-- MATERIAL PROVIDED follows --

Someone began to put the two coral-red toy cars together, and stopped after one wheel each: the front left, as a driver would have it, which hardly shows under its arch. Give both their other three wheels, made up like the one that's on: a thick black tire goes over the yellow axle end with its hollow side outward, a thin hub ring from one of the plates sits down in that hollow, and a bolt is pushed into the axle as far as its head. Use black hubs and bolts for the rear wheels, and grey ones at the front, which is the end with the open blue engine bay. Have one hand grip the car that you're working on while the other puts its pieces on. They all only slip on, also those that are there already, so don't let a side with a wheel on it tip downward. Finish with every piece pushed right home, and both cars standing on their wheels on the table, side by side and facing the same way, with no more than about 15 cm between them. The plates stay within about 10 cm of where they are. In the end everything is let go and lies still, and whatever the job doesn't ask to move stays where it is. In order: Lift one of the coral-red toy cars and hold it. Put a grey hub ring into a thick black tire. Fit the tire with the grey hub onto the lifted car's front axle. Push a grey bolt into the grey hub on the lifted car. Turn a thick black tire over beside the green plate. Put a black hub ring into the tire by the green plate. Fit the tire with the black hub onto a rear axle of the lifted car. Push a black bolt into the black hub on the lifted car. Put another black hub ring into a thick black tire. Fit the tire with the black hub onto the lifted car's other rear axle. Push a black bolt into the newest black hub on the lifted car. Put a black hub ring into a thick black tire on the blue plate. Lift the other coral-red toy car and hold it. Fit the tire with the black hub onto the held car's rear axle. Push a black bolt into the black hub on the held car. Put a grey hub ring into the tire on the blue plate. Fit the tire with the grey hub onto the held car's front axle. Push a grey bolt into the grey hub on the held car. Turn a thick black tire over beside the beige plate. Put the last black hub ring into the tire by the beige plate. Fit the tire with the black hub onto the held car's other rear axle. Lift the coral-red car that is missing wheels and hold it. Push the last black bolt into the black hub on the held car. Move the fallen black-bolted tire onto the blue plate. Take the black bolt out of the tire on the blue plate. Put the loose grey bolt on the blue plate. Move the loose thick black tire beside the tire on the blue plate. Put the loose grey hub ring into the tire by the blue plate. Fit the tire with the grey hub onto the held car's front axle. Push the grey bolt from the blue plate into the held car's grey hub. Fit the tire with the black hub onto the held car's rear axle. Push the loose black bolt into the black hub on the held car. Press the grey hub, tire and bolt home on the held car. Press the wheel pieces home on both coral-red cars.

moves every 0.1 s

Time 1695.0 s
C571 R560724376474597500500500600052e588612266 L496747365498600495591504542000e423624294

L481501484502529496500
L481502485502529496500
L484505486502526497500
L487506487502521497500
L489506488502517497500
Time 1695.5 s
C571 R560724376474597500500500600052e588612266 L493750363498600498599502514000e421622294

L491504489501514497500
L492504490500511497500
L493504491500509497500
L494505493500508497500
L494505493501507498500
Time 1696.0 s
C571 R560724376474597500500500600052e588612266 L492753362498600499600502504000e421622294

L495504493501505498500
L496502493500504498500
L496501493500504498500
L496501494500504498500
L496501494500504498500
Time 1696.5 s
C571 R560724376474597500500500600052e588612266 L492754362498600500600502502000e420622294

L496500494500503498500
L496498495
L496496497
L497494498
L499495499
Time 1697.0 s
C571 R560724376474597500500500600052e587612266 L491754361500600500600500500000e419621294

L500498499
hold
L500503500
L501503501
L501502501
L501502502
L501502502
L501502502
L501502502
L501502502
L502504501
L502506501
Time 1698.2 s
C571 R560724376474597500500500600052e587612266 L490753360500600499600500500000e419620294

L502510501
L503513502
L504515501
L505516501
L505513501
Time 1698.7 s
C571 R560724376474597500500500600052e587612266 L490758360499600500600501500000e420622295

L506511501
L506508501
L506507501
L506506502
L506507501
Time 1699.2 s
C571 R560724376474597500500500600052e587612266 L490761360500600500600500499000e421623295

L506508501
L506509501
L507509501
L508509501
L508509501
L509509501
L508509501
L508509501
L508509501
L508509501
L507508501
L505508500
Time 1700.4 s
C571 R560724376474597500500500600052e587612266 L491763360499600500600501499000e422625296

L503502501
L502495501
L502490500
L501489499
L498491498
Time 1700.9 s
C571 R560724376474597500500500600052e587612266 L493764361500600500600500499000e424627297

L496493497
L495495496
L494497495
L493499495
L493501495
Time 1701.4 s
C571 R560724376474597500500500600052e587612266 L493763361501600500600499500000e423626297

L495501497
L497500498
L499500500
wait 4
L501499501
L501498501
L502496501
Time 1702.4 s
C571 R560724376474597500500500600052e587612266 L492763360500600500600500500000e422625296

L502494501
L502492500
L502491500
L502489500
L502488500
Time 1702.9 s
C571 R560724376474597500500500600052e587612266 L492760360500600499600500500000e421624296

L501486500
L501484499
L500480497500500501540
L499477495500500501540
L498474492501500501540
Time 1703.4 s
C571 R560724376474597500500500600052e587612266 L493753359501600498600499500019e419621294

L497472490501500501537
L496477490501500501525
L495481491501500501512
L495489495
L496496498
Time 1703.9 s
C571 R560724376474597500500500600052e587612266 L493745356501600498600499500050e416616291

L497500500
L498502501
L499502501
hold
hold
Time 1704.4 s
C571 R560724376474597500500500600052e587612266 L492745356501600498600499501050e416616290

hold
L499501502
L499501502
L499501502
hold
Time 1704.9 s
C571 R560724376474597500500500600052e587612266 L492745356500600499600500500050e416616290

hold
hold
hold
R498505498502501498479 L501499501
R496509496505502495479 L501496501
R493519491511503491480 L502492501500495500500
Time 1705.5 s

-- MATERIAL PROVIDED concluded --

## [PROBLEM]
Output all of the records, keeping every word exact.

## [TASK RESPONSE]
Someone began to put the two coral-red toy cars together, and stopped after one wheel each: the front left, as a driver would have it, which hardly shows under its arch. Give both their other three wheels, made up like the one that's on: a thick black tire goes over the yellow axle end with its hollow side outward, a thin hub ring from one of the plates sits down in that hollow, and a bolt is pushed into the axle as far as its head. Use black hubs and bolts for the rear wheels, and grey ones at the front, which is the end with the open blue engine bay. Have one hand grip the car that you're working on while the other puts its pieces on. They all only slip on, also those that are there already, so don't let a side with a wheel on it tip downward. Finish with every piece pushed right home, and both cars standing on their wheels on the table, side by side and facing the same way, with no more than about 15 cm between them. The plates stay within about 10 cm of where they are. In the end everything is let go and lies still, and whatever the job doesn't ask to move stays where it is. In order: Lift one of the coral-red toy cars and hold it. Put a grey hub ring into a thick black tire. Fit the tire with the grey hub onto the lifted car's front axle. Push a grey bolt into the grey hub on the lifted car. Turn a thick black tire over beside the green plate. Put a black hub ring into the tire by the green plate. Fit the tire with the black hub onto a rear axle of the lifted car. Push a black bolt into the black hub on the lifted car. Put another black hub ring into a thick black tire. Fit the tire with the black hub onto the lifted car's other rear axle. Push a black bolt into the newest black hub on the lifted car. Put a black hub ring into a thick black tire on the blue plate. Lift the other coral-red toy car and hold it. Fit the tire with the black hub onto the held car's rear axle. Push a black bolt into the black hub on the held car. Put a grey hub ring into the tire on the blue plate. Fit the tire with the grey hub onto the held car's front axle. Push a grey bolt into the grey hub on the held car. Turn a thick black tire over beside the beige plate. Put the last black hub ring into the tire by the beige plate. Fit the tire with the black hub onto the held car's other rear axle. Lift the coral-red car that is missing wheels and hold it. Push the last black bolt into the black hub on the held car. Move the fallen black-bolted tire onto the blue plate. Take the black bolt out of the tire on the blue plate. Put the loose grey bolt on the blue plate. Move the loose thick black tire beside the tire on the blue plate. Put the loose grey hub ring into the tire by the blue plate. Fit the tire with the grey hub onto the held car's front axle. Push the grey bolt from the blue plate into the held car's grey hub. Fit the tire with the black hub onto the held car's rear axle. Push the loose black bolt into the black hub on the held car. Press the grey hub, tire and bolt home on the held car. Press the wheel pieces home on both coral-red cars.

moves every 0.1 s

Time 1695.0 s
C571 R560724376474597500500500600052e588612266 L496747365498600495591504542000e423624294

L481501484502529496500
L481502485502529496500
L484505486502526497500
L487506487502521497500
L489506488502517497500
Time 1695.5 s
C571 R560724376474597500500500600052e588612266 L493750363498600498599502514000e421622294

L491504489501514497500
L492504490500511497500
L493504491500509497500
L494505493500508497500
L494505493501507498500
Time 1696.0 s
C571 R560724376474597500500500600052e588612266 L492753362498600499600502504000e421622294

L495504493501505498500
L496502493500504498500
L496501493500504498500
L496501494500504498500
L496501494500504498500
Time 1696.5 s
C571 R560724376474597500500500600052e588612266 L492754362498600500600502502000e420622294

L496500494500503498500
L496498495
L496496497
L497494498
L499495499
Time 1697.0 s
C571 R560724376474597500500500600052e587612266 L491754361500600500600500500000e419621294

L500498499
hold
L500503500
L501503501
L501502501
L501502502
L501502502
L501502502
L501502502
L501502502
L502504501
L502506501
Time 1698.2 s
C571 R560724376474597500500500600052e587612266 L490753360500600499600500500000e419620294

L502510501
L503513502
L504515501
L505516501
L505513501
Time 1698.7 s
C571 R560724376474597500500500600052e587612266 L490758360499600500600501500000e420622295

L506511501
L506508501
L506507501
L506506502
L506507501
Time 1699.2 s
C571 R560724376474597500500500600052e587612266 L490761360500600500600500499000e421623295

L506508501
L506509501
L507509501
L508509501
L508509501
L509509501
L508509501
L508509501
L508509501
L508509501
L507508501
L505508500
Time 1700.4 s
C571 R560724376474597500500500600052e587612266 L491763360499600500600501499000e422625296

L503502501
L502495501
L502490500
L501489499
L498491498
Time 1700.9 s
C571 R560724376474597500500500600052e587612266 L493764361500600500600500499000e424627297

L496493497
L495495496
L494497495
L493499495
L493501495
Time 1701.4 s
C571 R560724376474597500500500600052e587612266 L493763361501600500600499500000e423626297

L495501497
L497500498
L499500500
wait 4
L501499501
L501498501
L502496501
Time 1702.4 s
C571 R560724376474597500500500600052e587612266 L492763360500600500600500500000e422625296

L502494501
L502492500
L502491500
L502489500
L502488500
Time 1702.9 s
C571 R560724376474597500500500600052e587612266 L492760360500600499600500500000e421624296

L501486500
L501484499
L500480497500500501540
L499477495500500501540
L498474492501500501540
Time 1703.4 s
C571 R560724376474597500500500600052e587612266 L493753359501600498600499500019e419621294

L497472490501500501537
L496477490501500501525
L495481491501500501512
L495489495
L496496498
Time 1703.9 s
C571 R560724376474597500500500600052e587612266 L493745356501600498600499500050e416616291

L497500500
L498502501
L499502501
hold
hold
Time 1704.4 s
C571 R560724376474597500500500600052e587612266 L492745356501600498600499501050e416616290

hold
L499501502
L499501502
L499501502
hold
Time 1704.9 s
C571 R560724376474597500500500600052e587612266 L492745356500600499600500500050e416616290

hold
hold
hold
R498505498502501498479 L501499501
R496509496505502495479 L501496501
R493519491511503491480 L502492501500495500500
Time 1705.5 s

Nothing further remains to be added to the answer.